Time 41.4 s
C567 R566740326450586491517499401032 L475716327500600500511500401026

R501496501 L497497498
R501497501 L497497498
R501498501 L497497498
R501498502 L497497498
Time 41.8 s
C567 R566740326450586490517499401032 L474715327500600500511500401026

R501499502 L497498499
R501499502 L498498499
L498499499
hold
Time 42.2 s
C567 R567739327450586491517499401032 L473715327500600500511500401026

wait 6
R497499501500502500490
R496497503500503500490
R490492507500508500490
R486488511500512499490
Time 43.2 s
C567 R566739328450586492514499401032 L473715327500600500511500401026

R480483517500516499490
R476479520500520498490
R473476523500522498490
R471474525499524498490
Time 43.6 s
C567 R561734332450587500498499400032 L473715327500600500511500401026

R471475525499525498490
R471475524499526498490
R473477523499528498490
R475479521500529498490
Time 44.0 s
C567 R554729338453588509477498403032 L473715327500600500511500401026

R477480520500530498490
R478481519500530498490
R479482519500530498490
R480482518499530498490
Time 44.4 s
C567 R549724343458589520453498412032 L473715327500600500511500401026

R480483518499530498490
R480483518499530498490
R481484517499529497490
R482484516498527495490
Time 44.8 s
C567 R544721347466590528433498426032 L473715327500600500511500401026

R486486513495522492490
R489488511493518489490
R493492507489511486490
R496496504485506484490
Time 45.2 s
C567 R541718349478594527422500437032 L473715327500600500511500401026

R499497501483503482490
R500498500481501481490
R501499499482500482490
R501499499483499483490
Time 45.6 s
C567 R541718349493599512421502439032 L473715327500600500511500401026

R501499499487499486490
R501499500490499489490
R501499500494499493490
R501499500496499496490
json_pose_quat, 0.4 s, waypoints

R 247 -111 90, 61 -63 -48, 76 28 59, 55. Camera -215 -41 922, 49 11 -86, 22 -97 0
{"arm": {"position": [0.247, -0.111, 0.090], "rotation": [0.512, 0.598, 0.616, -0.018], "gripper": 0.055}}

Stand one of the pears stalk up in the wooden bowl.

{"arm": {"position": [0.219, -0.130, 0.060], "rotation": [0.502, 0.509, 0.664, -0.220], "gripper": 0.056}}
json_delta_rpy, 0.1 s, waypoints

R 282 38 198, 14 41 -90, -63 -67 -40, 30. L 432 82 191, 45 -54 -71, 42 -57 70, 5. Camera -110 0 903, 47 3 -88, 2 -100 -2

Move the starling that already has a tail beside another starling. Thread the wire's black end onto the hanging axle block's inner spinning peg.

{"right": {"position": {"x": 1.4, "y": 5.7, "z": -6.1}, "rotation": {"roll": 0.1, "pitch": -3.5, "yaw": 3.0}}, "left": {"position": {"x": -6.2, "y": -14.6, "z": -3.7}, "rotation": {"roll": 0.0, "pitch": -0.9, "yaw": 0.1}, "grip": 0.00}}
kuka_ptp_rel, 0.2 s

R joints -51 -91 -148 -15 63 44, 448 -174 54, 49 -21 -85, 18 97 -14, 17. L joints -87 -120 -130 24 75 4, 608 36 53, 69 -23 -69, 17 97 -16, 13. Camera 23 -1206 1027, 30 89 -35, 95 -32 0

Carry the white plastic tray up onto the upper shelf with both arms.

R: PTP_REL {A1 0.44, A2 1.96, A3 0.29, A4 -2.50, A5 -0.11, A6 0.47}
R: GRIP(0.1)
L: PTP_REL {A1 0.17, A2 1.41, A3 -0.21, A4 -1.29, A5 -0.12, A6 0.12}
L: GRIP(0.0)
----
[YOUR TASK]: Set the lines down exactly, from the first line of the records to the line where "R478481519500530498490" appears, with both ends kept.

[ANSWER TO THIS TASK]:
Time 41.4 s
C567 R566740326450586491517499401032 L475716327500600500511500401026

R501496501 L497497498
R501497501 L497497498
R501498501 L497497498
R501498502 L497497498
Time 41.8 s
C567 R566740326450586490517499401032 L474715327500600500511500401026

R501499502 L497498499
R501499502 L498498499
L498499499
hold
Time 42.2 s
C567 R567739327450586491517499401032 L473715327500600500511500401026

wait 6
R497499501500502500490
R496497503500503500490
R490492507500508500490
R486488511500512499490
Time 43.2 s
C567 R566739328450586492514499401032 L473715327500600500511500401026

R480483517500516499490
R476479520500520498490
R473476523500522498490
R471474525499524498490
Time 43.6 s
C567 R561734332450587500498499400032 L473715327500600500511500401026

R471475525499525498490
R471475524499526498490
R473477523499528498490
R475479521500529498490
Time 44.0 s
C567 R554729338453588509477498403032 L473715327500600500511500401026

R477480520500530498490
R478481519500530498490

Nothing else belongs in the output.